Sabe-se que o PPD/PSD nunca foi um partido muito marcado ideologicamente, mas suponho não andar longe da verdade se disser que nele prevalecia uma corrente com preocupações sociais, alinhada com a doutrina social da Igreja, entidade à qual a maioria dos seus líderes estava ligada, efectiva ou afectivamente. Sá Carneiro, Sousa Franco, Cavaco Silva, Marcelo Rebelo de Sousa, são bons exemplos, para além de outros menos ostensivos. Julgo, aliás, que era essa orientação que, de alguma forma, legitimava o uso do qualificativo "social-democrata" apenso à designação do partido.
Pesem embora as contradições do discurso do novo líder, que ora vira o prego ao bico, ora o bico ao prego, parece manifesto que a preocupação ora prevalecente vai no sentido da defesa do "mercado", na linha dum neo-liberalismo pouco (ou nada) preocupado com as consequências que essa orientação política possa ter no plano social, designadamente, em matérias como a saúde, a educação e as prestações sociais. É, salvo erro, o que decorre das pretensões do partido em sede de revisão constitucional e esta é, pelo menos, a leitura que geralmente tem sido feita. Se erro, seguramente, não estou sozinho.
Os factos, porém, confirmam a leitura, muito para além das declarações e das propostas.
Tomemos como exemplo a posição defendida pela liderança do PSD em relação ao veto do Governo à compra da VIVO pela espanhola TELEFÓNICA, no uso dos poderes conferidos pelas acções preferenciais detidas pelo Estado. Dizem eles, Pedro Passos Coelho (presidente) e Miguel Relvas (secretário-geral) que o negócio era mau para a PT e, logo, contra o interesse do país. No entanto, declaram-se contra o uso do veto, em nome da vontade da maioria dos accionistas e das regras do mercado.
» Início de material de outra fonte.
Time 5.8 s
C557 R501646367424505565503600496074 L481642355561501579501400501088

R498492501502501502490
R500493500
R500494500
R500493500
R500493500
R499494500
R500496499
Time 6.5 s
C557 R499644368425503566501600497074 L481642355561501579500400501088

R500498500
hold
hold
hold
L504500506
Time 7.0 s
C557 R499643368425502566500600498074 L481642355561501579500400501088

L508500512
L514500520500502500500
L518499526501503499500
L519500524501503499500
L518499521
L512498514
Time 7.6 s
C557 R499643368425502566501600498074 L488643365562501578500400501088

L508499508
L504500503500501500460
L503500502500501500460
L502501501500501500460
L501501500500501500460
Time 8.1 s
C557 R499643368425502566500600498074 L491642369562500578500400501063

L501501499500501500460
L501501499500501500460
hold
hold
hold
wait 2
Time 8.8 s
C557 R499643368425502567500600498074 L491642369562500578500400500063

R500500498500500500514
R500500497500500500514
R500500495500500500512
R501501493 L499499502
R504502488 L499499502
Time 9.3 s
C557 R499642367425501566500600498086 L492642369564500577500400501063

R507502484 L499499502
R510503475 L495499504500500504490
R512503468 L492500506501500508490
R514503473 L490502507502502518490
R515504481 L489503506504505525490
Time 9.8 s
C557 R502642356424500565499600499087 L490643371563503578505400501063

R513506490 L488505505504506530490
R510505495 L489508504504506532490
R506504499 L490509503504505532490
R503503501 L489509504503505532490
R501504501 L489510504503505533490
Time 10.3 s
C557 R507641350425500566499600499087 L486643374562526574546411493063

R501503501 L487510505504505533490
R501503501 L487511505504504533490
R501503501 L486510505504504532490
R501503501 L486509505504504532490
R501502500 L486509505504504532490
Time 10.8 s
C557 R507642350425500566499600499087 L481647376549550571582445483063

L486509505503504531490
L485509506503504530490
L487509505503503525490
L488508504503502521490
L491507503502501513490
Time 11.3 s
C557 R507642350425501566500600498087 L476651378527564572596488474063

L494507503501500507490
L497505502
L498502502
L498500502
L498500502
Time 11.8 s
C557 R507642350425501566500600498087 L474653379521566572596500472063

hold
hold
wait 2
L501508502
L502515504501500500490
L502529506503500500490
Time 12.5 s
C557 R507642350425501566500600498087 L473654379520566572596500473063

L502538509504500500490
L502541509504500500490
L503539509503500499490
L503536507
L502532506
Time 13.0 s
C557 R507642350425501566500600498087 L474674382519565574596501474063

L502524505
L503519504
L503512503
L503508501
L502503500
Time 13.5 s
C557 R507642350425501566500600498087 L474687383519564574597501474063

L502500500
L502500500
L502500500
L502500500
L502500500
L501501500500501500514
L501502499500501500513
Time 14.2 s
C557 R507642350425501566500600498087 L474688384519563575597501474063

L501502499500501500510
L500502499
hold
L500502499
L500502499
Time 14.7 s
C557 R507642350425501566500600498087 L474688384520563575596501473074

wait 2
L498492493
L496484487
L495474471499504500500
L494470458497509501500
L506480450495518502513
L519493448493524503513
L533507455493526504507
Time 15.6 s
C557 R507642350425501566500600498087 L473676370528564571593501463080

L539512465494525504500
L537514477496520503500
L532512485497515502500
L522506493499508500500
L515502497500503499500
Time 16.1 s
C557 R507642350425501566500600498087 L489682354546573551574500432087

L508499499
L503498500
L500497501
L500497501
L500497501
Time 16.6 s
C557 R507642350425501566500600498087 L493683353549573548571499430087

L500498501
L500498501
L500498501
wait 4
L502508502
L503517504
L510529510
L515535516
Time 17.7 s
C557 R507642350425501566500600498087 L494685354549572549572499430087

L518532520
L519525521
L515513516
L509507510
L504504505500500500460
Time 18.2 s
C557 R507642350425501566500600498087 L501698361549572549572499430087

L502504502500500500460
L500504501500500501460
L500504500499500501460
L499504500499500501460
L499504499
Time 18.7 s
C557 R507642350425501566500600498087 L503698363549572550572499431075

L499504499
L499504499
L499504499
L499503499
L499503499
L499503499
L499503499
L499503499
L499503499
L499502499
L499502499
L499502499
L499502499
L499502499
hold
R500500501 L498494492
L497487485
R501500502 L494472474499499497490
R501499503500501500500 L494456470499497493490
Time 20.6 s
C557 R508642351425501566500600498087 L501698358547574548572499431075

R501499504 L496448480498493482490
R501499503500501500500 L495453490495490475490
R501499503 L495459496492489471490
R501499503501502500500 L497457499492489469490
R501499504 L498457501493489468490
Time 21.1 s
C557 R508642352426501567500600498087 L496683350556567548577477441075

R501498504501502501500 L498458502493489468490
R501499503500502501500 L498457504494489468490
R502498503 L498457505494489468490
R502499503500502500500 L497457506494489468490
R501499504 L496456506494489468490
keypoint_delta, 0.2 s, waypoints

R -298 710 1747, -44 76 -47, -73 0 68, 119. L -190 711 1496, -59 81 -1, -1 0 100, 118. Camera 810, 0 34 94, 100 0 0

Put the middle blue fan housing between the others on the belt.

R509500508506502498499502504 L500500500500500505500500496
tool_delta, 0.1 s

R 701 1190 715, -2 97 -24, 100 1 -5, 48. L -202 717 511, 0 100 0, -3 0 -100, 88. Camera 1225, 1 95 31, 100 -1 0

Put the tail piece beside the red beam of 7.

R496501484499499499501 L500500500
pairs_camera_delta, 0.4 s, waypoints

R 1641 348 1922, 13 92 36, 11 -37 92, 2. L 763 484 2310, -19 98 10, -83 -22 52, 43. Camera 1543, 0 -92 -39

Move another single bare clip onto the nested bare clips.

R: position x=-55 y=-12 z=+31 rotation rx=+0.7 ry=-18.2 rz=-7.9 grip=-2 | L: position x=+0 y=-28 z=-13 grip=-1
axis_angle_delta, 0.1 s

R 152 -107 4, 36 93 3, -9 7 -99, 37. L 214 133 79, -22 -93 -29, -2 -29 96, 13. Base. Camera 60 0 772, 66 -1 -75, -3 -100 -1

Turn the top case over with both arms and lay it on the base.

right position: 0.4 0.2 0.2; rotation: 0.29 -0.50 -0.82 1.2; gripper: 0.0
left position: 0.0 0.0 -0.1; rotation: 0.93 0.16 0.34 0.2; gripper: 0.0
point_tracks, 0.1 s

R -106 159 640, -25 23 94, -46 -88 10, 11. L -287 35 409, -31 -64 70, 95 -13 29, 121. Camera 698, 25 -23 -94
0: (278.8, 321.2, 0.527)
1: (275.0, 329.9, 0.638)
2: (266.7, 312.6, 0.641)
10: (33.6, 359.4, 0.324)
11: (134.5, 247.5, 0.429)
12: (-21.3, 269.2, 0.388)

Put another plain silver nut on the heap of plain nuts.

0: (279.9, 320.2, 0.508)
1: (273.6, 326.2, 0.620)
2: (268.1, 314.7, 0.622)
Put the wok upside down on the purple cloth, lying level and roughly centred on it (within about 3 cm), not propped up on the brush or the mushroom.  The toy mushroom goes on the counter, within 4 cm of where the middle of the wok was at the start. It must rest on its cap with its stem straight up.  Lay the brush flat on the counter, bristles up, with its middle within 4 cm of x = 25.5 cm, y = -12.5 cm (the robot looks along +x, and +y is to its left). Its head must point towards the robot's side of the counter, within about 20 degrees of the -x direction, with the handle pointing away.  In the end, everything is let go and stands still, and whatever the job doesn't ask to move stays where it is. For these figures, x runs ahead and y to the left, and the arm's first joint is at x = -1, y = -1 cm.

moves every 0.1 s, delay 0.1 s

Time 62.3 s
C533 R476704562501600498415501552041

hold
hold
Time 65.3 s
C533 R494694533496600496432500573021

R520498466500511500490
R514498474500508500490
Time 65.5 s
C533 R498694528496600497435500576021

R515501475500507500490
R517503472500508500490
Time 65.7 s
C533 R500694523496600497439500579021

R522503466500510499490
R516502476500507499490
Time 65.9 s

Dou de barato o quanto esta posição está nos antípodas das posições de anteriores direcções do partido, que não só criaram as acções preferenciais, como as mantiveram, quando o Governo era liderado pelo PSD. Dou de barato, mas vejo aqui mais uma prova de ruptura com o passado a que acima aludo. O que me interessa salientar é que, para esta liderança do PSD, mesmo o interesse nacional tem que ceder perante o "sacrossanto mercado". Se isto não é liberalismo puro e duro é o quê ?
É também a refundação de um partido a que agora se acolhe, de bom grado, boa parte da direita que votava CDS/PP e que já estará em debandada, a crer nas últimas sondagens.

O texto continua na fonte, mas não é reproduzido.